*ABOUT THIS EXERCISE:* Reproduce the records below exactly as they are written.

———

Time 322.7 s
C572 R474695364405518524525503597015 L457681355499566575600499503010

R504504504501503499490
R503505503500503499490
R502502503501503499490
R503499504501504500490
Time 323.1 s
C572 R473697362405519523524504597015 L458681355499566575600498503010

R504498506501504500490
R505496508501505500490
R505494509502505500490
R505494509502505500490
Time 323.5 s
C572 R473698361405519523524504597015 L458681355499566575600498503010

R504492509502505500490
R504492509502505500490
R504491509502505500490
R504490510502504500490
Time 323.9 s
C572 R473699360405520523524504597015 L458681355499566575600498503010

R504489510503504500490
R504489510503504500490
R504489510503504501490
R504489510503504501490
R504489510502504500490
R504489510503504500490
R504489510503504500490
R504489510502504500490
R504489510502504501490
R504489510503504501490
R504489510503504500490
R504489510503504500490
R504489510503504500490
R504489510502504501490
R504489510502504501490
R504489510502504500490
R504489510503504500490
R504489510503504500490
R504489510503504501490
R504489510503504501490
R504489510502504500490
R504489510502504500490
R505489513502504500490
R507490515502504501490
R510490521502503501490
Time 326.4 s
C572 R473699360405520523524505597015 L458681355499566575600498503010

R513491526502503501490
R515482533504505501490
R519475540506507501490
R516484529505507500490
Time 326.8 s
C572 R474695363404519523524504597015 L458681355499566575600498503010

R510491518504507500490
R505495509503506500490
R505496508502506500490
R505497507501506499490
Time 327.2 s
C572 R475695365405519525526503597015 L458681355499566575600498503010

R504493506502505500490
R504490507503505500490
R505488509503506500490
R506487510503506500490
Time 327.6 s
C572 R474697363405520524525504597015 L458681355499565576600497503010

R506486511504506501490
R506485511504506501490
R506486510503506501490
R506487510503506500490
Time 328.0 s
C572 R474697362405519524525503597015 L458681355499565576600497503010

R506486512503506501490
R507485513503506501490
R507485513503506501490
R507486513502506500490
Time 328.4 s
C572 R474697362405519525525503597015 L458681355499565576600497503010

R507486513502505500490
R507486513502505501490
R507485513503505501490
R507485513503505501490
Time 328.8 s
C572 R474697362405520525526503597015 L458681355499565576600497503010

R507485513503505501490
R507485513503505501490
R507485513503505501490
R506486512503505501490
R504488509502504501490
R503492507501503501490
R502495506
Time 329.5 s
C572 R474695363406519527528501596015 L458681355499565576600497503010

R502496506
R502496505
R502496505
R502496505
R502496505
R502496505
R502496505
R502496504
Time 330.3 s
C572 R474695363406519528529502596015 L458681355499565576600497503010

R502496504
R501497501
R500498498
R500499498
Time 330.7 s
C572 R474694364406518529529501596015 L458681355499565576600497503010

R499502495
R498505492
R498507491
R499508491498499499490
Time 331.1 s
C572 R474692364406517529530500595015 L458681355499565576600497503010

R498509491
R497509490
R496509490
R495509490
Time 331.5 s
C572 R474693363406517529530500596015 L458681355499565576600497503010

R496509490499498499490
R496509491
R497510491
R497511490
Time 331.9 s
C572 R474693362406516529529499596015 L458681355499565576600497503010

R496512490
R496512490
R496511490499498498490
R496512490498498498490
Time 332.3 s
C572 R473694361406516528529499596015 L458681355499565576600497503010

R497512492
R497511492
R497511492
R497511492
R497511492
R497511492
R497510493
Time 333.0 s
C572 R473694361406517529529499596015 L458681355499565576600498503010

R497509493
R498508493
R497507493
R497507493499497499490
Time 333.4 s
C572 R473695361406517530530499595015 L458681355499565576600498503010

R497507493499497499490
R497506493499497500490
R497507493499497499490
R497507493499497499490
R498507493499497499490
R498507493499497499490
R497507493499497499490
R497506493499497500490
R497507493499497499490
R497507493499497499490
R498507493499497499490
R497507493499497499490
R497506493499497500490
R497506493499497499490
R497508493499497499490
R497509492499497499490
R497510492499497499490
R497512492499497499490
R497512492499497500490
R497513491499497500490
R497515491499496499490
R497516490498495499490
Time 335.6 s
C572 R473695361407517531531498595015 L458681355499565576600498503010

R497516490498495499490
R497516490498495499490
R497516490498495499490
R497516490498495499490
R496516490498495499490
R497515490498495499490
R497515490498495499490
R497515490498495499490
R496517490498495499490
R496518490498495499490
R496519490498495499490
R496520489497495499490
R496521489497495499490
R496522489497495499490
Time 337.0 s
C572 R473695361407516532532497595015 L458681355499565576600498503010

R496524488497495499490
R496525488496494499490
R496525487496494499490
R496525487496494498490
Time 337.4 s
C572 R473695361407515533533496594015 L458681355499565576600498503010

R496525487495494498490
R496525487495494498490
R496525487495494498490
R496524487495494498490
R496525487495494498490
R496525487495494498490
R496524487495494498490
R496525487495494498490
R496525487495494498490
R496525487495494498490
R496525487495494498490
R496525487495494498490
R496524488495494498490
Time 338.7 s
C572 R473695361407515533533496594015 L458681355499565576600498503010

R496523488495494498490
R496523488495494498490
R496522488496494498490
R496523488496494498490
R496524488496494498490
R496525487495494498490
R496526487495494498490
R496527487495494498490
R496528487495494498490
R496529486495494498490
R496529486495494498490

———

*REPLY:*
Time 322.7 s
C572 R474695364405518524525503597015 L457681355499566575600499503010

R504504504501503499490
R503505503500503499490
R502502503501503499490
R503499504501504500490
Time 323.1 s
C572 R473697362405519523524504597015 L458681355499566575600498503010

R504498506501504500490
R505496508501505500490
R505494509502505500490
R505494509502505500490
Time 323.5 s
C572 R473698361405519523524504597015 L458681355499566575600498503010

R504492509502505500490
R504492509502505500490
R504491509502505500490
R504490510502504500490
Time 323.9 s
C572 R473699360405520523524504597015 L458681355499566575600498503010

R504489510503504500490
R504489510503504500490
R504489510503504501490
R504489510503504501490
R504489510502504500490
R504489510503504500490
R504489510503504500490
R504489510502504500490
R504489510502504501490
R504489510503504501490
R504489510503504500490
R504489510503504500490
R504489510503504500490
R504489510502504501490
R504489510502504501490
R504489510502504500490
R504489510503504500490
R504489510503504500490
R504489510503504501490
R504489510503504501490
R504489510502504500490
R504489510502504500490
R505489513502504500490
R507490515502504501490
R510490521502503501490
Time 326.4 s
C572 R473699360405520523524505597015 L458681355499566575600498503010

R513491526502503501490
R515482533504505501490
R519475540506507501490
R516484529505507500490
Time 326.8 s
C572 R474695363404519523524504597015 L458681355499566575600498503010

R510491518504507500490
R505495509503506500490
R505496508502506500490
R505497507501506499490
Time 327.2 s
C572 R475695365405519525526503597015 L458681355499566575600498503010

R504493506502505500490
R504490507503505500490
R505488509503506500490
R506487510503506500490
Time 327.6 s
C572 R474697363405520524525504597015 L458681355499565576600497503010

R506486511504506501490
R506485511504506501490
R506486510503506501490
R506487510503506500490
Time 328.0 s
C572 R474697362405519524525503597015 L458681355499565576600497503010

R506486512503506501490
R507485513503506501490
R507485513503506501490
R507486513502506500490
Time 328.4 s
C572 R474697362405519525525503597015 L458681355499565576600497503010

R507486513502505500490
R507486513502505501490
R507485513503505501490
R507485513503505501490
Time 328.8 s
C572 R474697362405520525526503597015 L458681355499565576600497503010

R507485513503505501490
R507485513503505501490
R507485513503505501490
R506486512503505501490
R504488509502504501490
R503492507501503501490
R502495506
Time 329.5 s
C572 R474695363406519527528501596015 L458681355499565576600497503010

R502496506
R502496505
R502496505
R502496505
R502496505
R502496505
R502496505
R502496504
Time 330.3 s
C572 R474695363406519528529502596015 L458681355499565576600497503010

R502496504
R501497501
R500498498
R500499498
Time 330.7 s
C572 R474694364406518529529501596015 L458681355499565576600497503010

R499502495
R498505492
R498507491
R499508491498499499490
Time 331.1 s
C572 R474692364406517529530500595015 L458681355499565576600497503010

R498509491
R497509490
R496509490
R495509490
Time 331.5 s
C572 R474693363406517529530500596015 L458681355499565576600497503010

R496509490499498499490
R496509491
R497510491
R497511490
Time 331.9 s
C572 R474693362406516529529499596015 L458681355499565576600497503010

R496512490
R496512490
R496511490499498498490
R496512490498498498490
Time 332.3 s
C572 R473694361406516528529499596015 L458681355499565576600497503010

R497512492
R497511492
R497511492
R497511492
R497511492
R497511492
R497510493
Time 333.0 s
C572 R473694361406517529529499596015 L458681355499565576600498503010

R497509493
R498508493
R497507493
R497507493499497499490
Time 333.4 s
C572 R473695361406517530530499595015 L458681355499565576600498503010

R497507493499497499490
R497506493499497500490
R497507493499497499490
R497507493499497499490
R498507493499497499490
R498507493499497499490
R497507493499497499490
R497506493499497500490
R497507493499497499490
R497507493499497499490
R498507493499497499490
R497507493499497499490
R497506493499497500490
R497506493499497499490
R497508493499497499490
R497509492499497499490
R497510492499497499490
R497512492499497499490
R497512492499497500490
R497513491499497500490
R497515491499496499490
R497516490498495499490
Time 335.6 s
C572 R473695361407517531531498595015 L458681355499565576600498503010

R497516490498495499490
R497516490498495499490
R497516490498495499490
R497516490498495499490
R496516490498495499490
R497515490498495499490
R497515490498495499490
R497515490498495499490
R496517490498495499490
R496518490498495499490
R496519490498495499490
R496520489497495499490
R496521489497495499490
R496522489497495499490
Time 337.0 s
C572 R473695361407516532532497595015 L458681355499565576600498503010

R496524488497495499490
R496525488496494499490
R496525487496494499490
R496525487496494498490
Time 337.4 s
C572 R473695361407515533533496594015 L458681355499565576600498503010

R496525487495494498490
R496525487495494498490
R496525487495494498490
R496524487495494498490
R496525487495494498490
R496525487495494498490
R496524487495494498490
R496525487495494498490
R496525487495494498490
R496525487495494498490
R496525487495494498490
R496525487495494498490
R496524488495494498490
Time 338.7 s
C572 R473695361407515533533496594015 L458681355499565576600498503010

R496523488495494498490
R496523488495494498490
R496522488496494498490
R496523488496494498490
R496524488496494498490
R496525487495494498490
R496526487495494498490
R496527487495494498490
R496528487495494498490
R496529486495494498490
R496529486495494498490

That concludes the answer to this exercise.